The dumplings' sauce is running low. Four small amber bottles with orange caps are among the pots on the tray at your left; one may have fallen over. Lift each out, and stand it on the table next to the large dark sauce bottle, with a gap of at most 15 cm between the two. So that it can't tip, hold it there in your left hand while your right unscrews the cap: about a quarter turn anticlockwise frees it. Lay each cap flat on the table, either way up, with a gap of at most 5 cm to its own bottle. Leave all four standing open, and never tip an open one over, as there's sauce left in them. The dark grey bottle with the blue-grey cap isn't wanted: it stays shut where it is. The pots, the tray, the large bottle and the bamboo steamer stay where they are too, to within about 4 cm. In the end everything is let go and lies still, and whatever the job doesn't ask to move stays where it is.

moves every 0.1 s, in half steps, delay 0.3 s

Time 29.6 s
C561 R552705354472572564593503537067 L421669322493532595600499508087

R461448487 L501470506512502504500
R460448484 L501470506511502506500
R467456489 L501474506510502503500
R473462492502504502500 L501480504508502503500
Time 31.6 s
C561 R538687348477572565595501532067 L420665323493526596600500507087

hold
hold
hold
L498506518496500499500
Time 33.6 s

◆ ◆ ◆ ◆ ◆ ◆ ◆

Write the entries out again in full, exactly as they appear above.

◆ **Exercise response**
The dumplings' sauce is running low. Four small amber bottles with orange caps are among the pots on the tray at your left; one may have fallen over. Lift each out, and stand it on the table next to the large dark sauce bottle, with a gap of at most 15 cm between the two. So that it can't tip, hold it there in your left hand while your right unscrews the cap: about a quarter turn anticlockwise frees it. Lay each cap flat on the table, either way up, with a gap of at most 5 cm to its own bottle. Leave all four standing open, and never tip an open one over, as there's sauce left in them. The dark grey bottle with the blue-grey cap isn't wanted: it stays shut where it is. The pots, the tray, the large bottle and the bamboo steamer stay where they are too, to within about 4 cm. In the end everything is let go and lies still, and whatever the job doesn't ask to move stays where it is.

moves every 0.1 s, in half steps, delay 0.3 s

Time 29.6 s
C561 R552705354472572564593503537067 L421669322493532595600499508087

R461448487 L501470506512502504500
R460448484 L501470506511502506500
R467456489 L501474506510502503500
R473462492502504502500 L501480504508502503500
Time 31.6 s
C561 R538687348477572565595501532067 L420665323493526596600500507087

hold
hold
hold
L498506518496500499500
Time 33.6 s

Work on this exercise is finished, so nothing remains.